Kent yaşamından kopuk ziyaret alanlarına dönüşen tarihi kent merkezleri, zaman içinde kent hizmetlerinden yoksun, fiziksel eskimenin hakim olduğu niteliksiz kentsel alanlar haline geliyor.
Bu süreç, tarihi kent merkezleri içinde arkeolojik miras alanlarının kentsel vandalizme maruz bırakılmış, terk edilmiş alanlar olarak ortaya çıkmasıyla sonuçlanıyor.
Bu çerçevede
Kaleiçi Old Town Forum–2022, insan topluluklarının kültürel birikimlerini yansıtan ve kente kimlik kazandıran bu alanların değişen yaşam koşullarına uygun nitelikli kentsel alanlar olarak gelecek nesillere taşımada uluslararası bir çabadır.
Aşağıda imzası bulunan şehir temsilcileri, “
Yaşayan Tarihi Kentlerde Sürdürülebilir Turizme Yönelik Çevreci Faaliyetler” başlığıyla, 15 Ekim 2022 tarihinde toplanan forumda ortaya çıkan şu görüşleri benimser:
Yerel yönetimler, gelecekteki fırsatları koruyup geliştirmeyi gözeterek ziyaretçilerinin, yerel halkın tarihi kent merkezlerinin ve arkeolojik miras alanlarının sürdürülebilirlik ve koruma kullanma dengesi içinde ihtiyaçlarını karşılar. Bu bağlamda deklarasyon, çevreye ve kültürel bütünlüğe karşı kesin bir taahhüttür. Turizm sektörünün mevsimsel yapısı, tarihi kent merkezleri, yerel halk ve enerji, gıda, hammadde gibi kısıtlı kaynaklar üzerinde belli dönemlerde yoğunlaşan baskı oluşturmaktadır.
Mevsimselliğin etkilerini en aza indirmek için alternatif turizm türlerinin desteklenmeli ve tanıtılmalıdır. Arz ve talebin etkili bir şekilde yönetilmesi sağlanmalıdır. İklim değişikliği sonucu hızla tükenen su kaynakları üzerindeki baskı, turistik faaliyetlerin yoğunluğuna göre artıp azalmaktadır.
Bu nedenle suya az gereksinimli peyzaj uygulamalarına geçilmelidir. Atık sularını geri dönüşümünü mümkün kılan gri su kullanımı yaygınlaştırılmalıdır. Ziyaretçilerin, işletme çalışanlarının ve yerel halkın bilinçlendirmesi ve verimli kaynak kullanımı konularında eğitim politikaları uygulanmalıdır. Ulaşım, ısıtma, soğutma ve aydınlatma için kullanılan enerji kaynaklarının neden olduğu sera gazı emisyonunun iklim değişikliği üzerindeki etkisi turizm planlamasında yer almalıdır.

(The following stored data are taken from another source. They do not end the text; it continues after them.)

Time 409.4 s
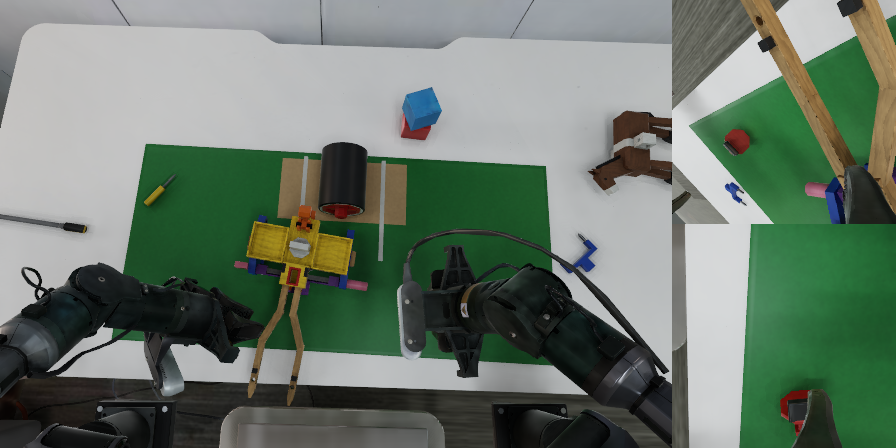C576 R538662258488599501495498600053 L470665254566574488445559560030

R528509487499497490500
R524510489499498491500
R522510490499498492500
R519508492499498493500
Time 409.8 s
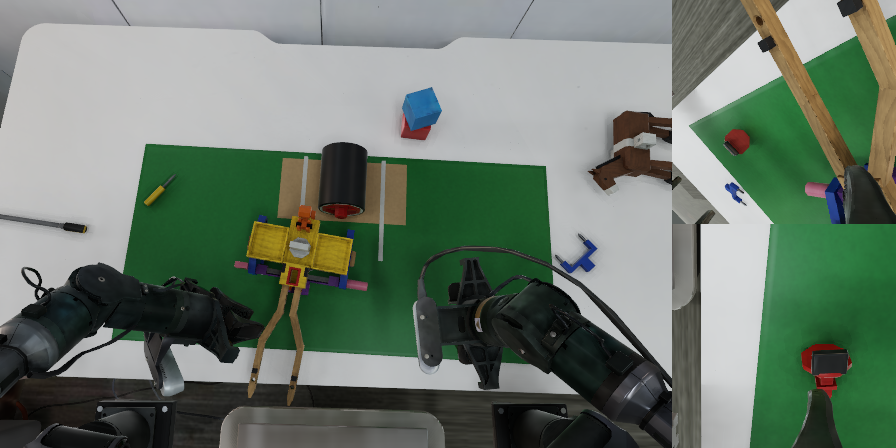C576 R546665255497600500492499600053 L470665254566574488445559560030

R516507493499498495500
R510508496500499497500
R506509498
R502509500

Tarihi kent merkezlerinde yenilenebilir enerjinin kullanımı arttırılmalıdır. Bu alandaki yatırımlar desteklenmeli ve enerji tasarrufu yapan turizm tesisleri ödüllendirilmelidir. Koruma ve kullanma dengesi içinde yayalaştırma politikaları uygulanmalıdır. Tarihi kent merkezlerinde sıvı ve katı atıklar için kapsamlı toplama ve imha sisteminin olmaması ciddi bir sorun olmaktadır.
Atık probleminin çözümü için ziyaretçiler ve yerel halk arasında atık bilincinin geliştirilmelidir. Yerel yönetimlerin etkili bir atık yönetim sistemi kurulması sağlanmalıdır. Egemen ideolojik yapılar ve kurumlar tarafından sürekli desteklenen, teşvikler ve baskılarla arttırılan tüketim alışkanlıkları, sürdürülebilirliğin hayata geçirilmesine ve doğal kaynakların korunmasına engel olmaktadır.

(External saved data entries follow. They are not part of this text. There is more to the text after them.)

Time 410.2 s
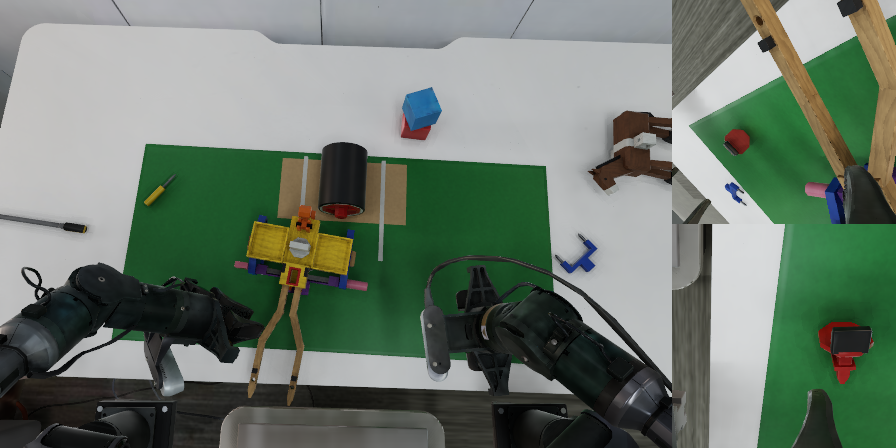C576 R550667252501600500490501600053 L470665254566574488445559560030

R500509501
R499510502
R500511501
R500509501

Tarihi kent merkezleri, hayatın farklı alanlarındaki aktiviteleri tatmin edici, derinlemesine ve doğru hızda yaşanmasını sağlayacak, ziyaretçilerinin duyularını harekete geçirecek ve yerel kimliği, biyolojik çeşitliliği, doğal çevreyi koruyan yerel kalkınma modeliyle birleştirilmelidir.